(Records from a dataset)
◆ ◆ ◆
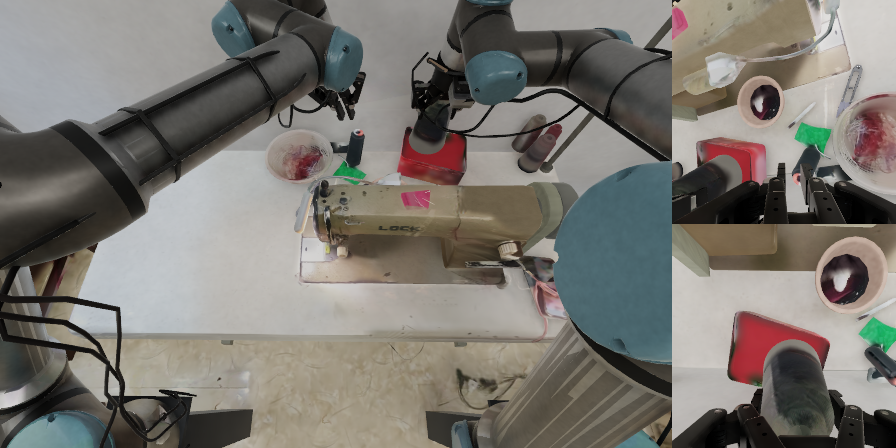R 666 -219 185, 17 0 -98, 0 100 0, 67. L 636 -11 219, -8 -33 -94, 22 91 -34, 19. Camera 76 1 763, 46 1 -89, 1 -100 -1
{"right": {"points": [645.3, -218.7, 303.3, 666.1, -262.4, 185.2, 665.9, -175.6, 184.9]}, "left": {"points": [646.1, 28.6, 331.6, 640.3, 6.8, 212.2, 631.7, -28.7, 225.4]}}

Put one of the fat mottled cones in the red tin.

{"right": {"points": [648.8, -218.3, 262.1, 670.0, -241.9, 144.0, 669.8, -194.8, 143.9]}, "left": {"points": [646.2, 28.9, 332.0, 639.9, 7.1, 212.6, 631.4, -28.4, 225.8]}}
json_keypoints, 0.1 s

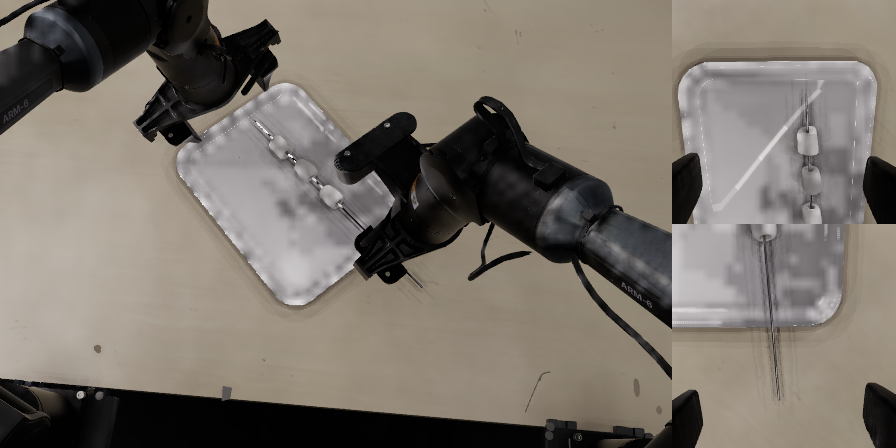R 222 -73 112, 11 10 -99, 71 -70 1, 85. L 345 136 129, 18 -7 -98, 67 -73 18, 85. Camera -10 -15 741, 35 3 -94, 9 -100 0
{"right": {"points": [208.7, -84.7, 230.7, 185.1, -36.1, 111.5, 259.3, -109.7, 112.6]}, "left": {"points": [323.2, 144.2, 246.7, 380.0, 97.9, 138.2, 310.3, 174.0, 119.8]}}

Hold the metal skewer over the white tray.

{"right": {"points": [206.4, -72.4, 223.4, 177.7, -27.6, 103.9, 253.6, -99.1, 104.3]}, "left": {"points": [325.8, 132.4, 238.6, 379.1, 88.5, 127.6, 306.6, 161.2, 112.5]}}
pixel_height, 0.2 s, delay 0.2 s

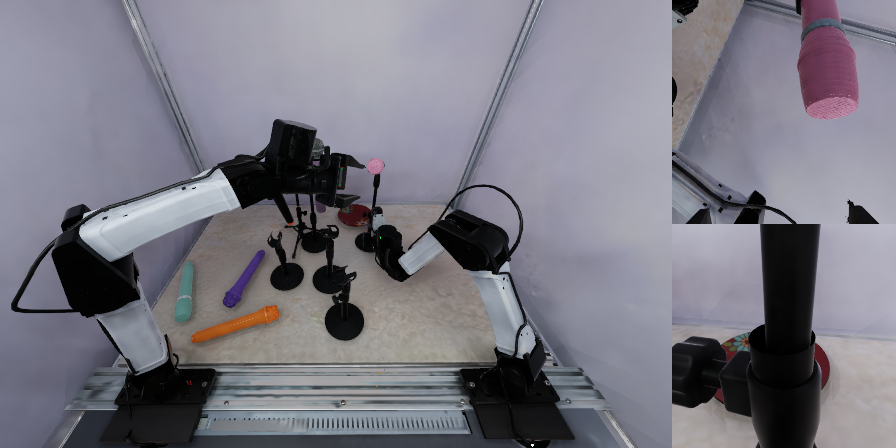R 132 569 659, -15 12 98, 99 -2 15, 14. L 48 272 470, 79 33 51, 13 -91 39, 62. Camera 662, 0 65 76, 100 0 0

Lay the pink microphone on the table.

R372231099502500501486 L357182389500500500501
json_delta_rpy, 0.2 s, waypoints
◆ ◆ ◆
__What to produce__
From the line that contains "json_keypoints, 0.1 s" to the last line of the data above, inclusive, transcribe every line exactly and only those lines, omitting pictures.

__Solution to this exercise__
json_keypoints, 0.1 s

R 222 -73 112, 11 10 -99, 71 -70 1, 85. L 345 136 129, 18 -7 -98, 67 -73 18, 85. Camera -10 -15 741, 35 3 -94, 9 -100 0
{"right": {"points": [208.7, -84.7, 230.7, 185.1, -36.1, 111.5, 259.3, -109.7, 112.6]}, "left": {"points": [323.2, 144.2, 246.7, 380.0, 97.9, 138.2, 310.3, 174.0, 119.8]}}

Hold the metal skewer over the white tray.

{"right": {"points": [206.4, -72.4, 223.4, 177.7, -27.6, 103.9, 253.6, -99.1, 104.3]}, "left": {"points": [325.8, 132.4, 238.6, 379.1, 88.5, 127.6, 306.6, 161.2, 112.5]}}
pixel_height, 0.2 s, delay 0.2 s

R 132 569 659, -15 12 98, 99 -2 15, 14. L 48 272 470, 79 33 51, 13 -91 39, 62. Camera 662, 0 65 76, 100 0 0

Lay the pink microphone on the table.

R372231099502500501486 L357182389500500500501
json_delta_rpy, 0.2 s, waypoints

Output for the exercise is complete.